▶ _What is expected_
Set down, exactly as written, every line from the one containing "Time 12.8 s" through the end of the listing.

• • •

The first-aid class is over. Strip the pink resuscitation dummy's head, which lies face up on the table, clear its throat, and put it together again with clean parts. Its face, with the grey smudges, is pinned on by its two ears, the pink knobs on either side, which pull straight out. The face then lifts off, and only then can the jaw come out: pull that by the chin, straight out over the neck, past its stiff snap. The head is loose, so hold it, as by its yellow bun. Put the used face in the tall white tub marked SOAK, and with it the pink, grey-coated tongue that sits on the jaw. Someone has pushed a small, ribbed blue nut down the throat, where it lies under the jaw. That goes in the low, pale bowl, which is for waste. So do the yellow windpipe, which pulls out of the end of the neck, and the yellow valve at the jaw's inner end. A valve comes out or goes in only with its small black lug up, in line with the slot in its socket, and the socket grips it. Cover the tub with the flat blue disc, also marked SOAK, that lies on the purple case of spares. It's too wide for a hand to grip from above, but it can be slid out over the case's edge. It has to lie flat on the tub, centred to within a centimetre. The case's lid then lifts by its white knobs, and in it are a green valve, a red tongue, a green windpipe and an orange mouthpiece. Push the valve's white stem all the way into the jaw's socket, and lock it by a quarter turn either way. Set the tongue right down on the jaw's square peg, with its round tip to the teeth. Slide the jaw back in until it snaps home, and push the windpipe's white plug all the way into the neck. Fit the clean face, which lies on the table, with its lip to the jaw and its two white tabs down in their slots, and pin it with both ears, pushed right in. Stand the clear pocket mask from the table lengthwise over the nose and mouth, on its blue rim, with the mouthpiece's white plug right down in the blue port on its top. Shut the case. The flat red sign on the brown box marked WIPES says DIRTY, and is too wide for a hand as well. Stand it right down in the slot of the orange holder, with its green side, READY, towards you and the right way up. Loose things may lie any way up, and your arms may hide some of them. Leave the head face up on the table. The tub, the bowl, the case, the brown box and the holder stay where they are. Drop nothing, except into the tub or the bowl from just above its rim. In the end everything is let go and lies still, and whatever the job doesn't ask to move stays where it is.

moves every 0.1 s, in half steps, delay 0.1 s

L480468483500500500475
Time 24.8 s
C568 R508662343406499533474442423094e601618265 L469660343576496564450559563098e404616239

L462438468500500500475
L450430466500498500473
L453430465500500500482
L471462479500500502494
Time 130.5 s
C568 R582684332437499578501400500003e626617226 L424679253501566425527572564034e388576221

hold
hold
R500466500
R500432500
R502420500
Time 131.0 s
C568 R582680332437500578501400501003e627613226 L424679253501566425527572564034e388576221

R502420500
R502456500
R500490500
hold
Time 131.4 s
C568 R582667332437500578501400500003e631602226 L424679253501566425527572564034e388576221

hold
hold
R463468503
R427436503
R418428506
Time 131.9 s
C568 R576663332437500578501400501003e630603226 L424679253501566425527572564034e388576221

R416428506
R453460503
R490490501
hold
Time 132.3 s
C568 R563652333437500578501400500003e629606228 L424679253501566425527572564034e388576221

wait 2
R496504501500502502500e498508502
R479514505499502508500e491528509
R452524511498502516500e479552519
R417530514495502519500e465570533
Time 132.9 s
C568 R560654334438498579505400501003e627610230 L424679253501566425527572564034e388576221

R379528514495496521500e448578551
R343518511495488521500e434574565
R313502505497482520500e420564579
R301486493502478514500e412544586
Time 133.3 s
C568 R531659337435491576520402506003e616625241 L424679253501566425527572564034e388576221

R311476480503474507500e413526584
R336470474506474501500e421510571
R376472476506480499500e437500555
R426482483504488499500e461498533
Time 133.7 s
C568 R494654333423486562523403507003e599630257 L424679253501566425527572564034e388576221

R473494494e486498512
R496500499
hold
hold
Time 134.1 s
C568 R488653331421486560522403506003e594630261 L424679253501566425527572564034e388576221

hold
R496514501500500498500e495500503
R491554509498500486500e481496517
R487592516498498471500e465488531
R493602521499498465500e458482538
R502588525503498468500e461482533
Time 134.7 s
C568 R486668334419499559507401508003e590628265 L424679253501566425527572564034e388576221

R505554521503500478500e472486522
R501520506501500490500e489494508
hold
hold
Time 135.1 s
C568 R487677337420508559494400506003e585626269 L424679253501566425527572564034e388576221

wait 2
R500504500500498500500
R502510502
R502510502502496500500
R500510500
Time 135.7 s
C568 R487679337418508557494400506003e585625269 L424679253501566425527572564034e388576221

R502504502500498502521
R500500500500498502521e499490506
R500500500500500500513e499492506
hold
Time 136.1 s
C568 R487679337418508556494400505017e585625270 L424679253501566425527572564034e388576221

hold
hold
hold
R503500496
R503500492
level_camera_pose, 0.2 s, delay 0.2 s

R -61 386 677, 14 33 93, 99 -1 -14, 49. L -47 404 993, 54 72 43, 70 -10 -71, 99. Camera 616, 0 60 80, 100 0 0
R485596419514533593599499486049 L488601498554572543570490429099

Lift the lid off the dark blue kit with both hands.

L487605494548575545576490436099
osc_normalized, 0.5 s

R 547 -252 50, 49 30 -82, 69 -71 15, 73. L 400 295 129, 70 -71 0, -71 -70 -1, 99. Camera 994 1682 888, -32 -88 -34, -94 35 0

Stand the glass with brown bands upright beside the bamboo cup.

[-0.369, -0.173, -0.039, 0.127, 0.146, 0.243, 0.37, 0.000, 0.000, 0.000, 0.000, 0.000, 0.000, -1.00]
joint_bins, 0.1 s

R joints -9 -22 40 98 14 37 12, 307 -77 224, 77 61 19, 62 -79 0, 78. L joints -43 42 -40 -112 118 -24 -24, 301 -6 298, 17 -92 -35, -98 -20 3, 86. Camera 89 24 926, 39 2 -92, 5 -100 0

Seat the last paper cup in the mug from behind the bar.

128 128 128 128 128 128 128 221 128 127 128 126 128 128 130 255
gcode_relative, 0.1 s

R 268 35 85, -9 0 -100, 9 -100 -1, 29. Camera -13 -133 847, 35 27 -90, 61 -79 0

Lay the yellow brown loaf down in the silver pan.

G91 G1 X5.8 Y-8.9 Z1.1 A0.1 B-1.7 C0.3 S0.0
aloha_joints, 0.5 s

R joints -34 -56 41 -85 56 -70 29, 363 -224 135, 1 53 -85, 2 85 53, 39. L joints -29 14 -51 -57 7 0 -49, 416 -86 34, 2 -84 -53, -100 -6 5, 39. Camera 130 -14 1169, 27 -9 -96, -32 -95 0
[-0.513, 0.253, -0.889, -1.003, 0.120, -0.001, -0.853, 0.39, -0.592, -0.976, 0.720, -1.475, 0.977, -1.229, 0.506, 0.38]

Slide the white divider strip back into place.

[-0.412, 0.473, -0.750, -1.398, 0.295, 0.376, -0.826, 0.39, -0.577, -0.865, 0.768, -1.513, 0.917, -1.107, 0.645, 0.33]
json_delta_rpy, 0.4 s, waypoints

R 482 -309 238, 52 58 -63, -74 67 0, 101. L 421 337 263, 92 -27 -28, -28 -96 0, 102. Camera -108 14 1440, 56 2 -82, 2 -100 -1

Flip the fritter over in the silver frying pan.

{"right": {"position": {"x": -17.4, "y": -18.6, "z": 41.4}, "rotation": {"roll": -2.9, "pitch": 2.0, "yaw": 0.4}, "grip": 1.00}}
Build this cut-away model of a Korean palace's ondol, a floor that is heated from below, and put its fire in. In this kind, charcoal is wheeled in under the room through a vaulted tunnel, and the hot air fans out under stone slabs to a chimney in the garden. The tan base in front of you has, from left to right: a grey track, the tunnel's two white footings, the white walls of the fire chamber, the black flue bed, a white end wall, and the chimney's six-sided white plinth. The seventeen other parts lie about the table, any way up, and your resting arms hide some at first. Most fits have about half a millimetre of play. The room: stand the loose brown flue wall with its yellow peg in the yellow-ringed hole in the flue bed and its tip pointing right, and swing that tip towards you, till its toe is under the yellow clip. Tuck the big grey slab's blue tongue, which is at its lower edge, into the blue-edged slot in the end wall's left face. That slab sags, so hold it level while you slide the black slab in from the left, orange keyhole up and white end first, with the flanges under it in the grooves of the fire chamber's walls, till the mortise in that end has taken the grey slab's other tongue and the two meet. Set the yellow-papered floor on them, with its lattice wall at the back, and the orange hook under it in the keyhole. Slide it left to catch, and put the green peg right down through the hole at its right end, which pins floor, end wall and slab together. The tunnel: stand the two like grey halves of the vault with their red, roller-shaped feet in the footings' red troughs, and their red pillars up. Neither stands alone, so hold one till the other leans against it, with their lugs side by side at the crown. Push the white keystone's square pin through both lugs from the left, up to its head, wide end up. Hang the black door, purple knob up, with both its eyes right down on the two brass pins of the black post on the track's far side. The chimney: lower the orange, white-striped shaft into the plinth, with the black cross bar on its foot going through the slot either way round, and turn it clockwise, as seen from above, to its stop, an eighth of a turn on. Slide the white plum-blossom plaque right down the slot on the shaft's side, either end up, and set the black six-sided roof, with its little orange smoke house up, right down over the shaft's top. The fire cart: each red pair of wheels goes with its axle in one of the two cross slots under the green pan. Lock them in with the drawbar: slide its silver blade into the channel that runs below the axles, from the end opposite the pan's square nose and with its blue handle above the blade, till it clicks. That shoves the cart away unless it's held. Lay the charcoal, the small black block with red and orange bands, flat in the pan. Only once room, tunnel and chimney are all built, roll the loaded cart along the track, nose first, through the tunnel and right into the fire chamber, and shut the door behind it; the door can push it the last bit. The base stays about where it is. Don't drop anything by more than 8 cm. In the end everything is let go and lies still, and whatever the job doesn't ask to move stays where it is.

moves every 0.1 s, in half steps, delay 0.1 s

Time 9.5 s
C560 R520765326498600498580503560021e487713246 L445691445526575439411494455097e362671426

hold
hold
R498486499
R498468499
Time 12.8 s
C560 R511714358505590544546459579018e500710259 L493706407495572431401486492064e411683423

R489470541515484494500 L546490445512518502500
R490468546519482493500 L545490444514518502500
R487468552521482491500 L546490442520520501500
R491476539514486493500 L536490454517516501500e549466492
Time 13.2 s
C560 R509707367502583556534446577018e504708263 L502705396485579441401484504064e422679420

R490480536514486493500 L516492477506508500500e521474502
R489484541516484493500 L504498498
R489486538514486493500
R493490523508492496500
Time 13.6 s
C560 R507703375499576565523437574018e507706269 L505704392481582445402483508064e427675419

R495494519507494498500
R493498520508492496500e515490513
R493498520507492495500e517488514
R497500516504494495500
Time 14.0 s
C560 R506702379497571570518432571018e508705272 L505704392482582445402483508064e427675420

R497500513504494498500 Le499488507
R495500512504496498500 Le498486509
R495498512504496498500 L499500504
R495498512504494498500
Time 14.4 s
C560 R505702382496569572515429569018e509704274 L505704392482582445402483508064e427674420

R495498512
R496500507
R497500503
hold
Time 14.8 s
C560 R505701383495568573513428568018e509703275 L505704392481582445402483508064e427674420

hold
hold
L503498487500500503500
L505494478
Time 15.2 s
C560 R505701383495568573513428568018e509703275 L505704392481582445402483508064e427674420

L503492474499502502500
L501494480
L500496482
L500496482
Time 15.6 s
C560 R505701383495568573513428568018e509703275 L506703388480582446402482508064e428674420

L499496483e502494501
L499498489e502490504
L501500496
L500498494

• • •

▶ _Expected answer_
Time 12.8 s
C560 R511714358505590544546459579018e500710259 L493706407495572431401486492064e411683423

R489470541515484494500 L546490445512518502500
R490468546519482493500 L545490444514518502500
R487468552521482491500 L546490442520520501500
R491476539514486493500 L536490454517516501500e549466492
Time 13.2 s
C560 R509707367502583556534446577018e504708263 L502705396485579441401484504064e422679420

R490480536514486493500 L516492477506508500500e521474502
R489484541516484493500 L504498498
R489486538514486493500
R493490523508492496500
Time 13.6 s
C560 R507703375499576565523437574018e507706269 L505704392481582445402483508064e427675419

R495494519507494498500
R493498520508492496500e515490513
R493498520507492495500e517488514
R497500516504494495500
Time 14.0 s
C560 R506702379497571570518432571018e508705272 L505704392482582445402483508064e427675420

R497500513504494498500 Le499488507
R495500512504496498500 Le498486509
R495498512504496498500 L499500504
R495498512504494498500
Time 14.4 s
C560 R505702382496569572515429569018e509704274 L505704392482582445402483508064e427674420

R495498512
R496500507
R497500503
hold
Time 14.8 s
C560 R505701383495568573513428568018e509703275 L505704392481582445402483508064e427674420

hold
hold
L503498487500500503500
L505494478
Time 15.2 s
C560 R505701383495568573513428568018e509703275 L505704392481582445402483508064e427674420

L503492474499502502500
L501494480
L500496482
L500496482
Time 15.6 s
C560 R505701383495568573513428568018e509703275 L506703388480582446402482508064e428674420

L499496483e502494501
L499498489e502490504
L501500496
L500498494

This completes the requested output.